Cloudera Hadoop impala architecture is very different compared to other database engine on HDFS like Hive. The Impala server is a distributed, massively parallel processing (MPP) database engine.
The architecture is similar to the other distributed databases like Netezza, Greenplum etc. Hadoop impala consists of different daemon processes that run on specific hosts within your CDH cluster.
Read:
- Sqoop Architecture
- Sqoop Import
- Sqoop Export
- Netezza and Hadoop Integration
- Hadoop HDFS Architecture Introduction and Design
Cloudera Hadoop Impala Architecture Overview
The Hadoop impala is consists of three components: The Impala Daemon, Impala Statestore and Impala Catalog Services:
The Impala Daemon
Impala Daemon is the important and core component of the Hadoop Impala. This daemon runs on every node in the CDH cluster. This is identified by the impalad process. It reads and writes the data files. It also accepts the queries transmitted from impala-shell command, ODBC, JDBC or Hue.
You can connect and submit the query to the Impala Daemon running on any Datanode and that instance of Daemon serves as coordinator. The Daemon which accepts the queries acts as a coordinator, that parallizes the queries and distributes the workload across the Hadoop cluster. It also collects the results back from all nodes.

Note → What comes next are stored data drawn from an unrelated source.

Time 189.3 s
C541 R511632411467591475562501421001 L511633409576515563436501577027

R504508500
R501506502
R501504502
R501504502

Impala Daemon will always be communicating to statestore to confirm which node is healthy and accepts the new work. Each Daemon will also receive the broadcasted message whenever any Impala node in cluster create, alter, drops any object or any statement like insert, load data is processed.
The Impala Statestore
This component checks health of all Impala Daemons on all the datanodes in the Hadoop cluster. It is physically represented by the process statestored. Only one such process is required on one host in the Hadoop cluster.

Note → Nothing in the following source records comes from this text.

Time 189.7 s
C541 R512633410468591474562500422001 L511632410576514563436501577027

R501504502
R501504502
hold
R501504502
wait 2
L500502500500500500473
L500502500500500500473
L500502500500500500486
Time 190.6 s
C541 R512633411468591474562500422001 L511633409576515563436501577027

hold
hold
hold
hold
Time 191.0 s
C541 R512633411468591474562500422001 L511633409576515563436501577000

If an Impala Daemon goes down, statestore informs all the Impala Daemons so that they can avoid the failed node while distributing future queries.

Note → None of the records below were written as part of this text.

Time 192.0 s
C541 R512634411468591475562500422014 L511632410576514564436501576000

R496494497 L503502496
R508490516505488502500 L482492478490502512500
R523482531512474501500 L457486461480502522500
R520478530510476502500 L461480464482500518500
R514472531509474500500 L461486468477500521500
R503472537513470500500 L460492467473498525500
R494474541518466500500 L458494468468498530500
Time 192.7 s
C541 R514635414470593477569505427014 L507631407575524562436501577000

The impala Catalog Service
This component of the Hadoop Impala tells metadata changes from Impala SQL statements to all the Datanodes in Hadoop cluster. It is physically rhaepresented by Daemon process catalogd. . Only one such process is required on one host in the Hadoop cluster. Usually, statestored and catalogd process will be running on same host as catalog services are passed through statestored.
The catalog service avoids the need to issue REFRESH and INVALIDATE METADATA statements when the metadata changes are performed by statements issued through Impala.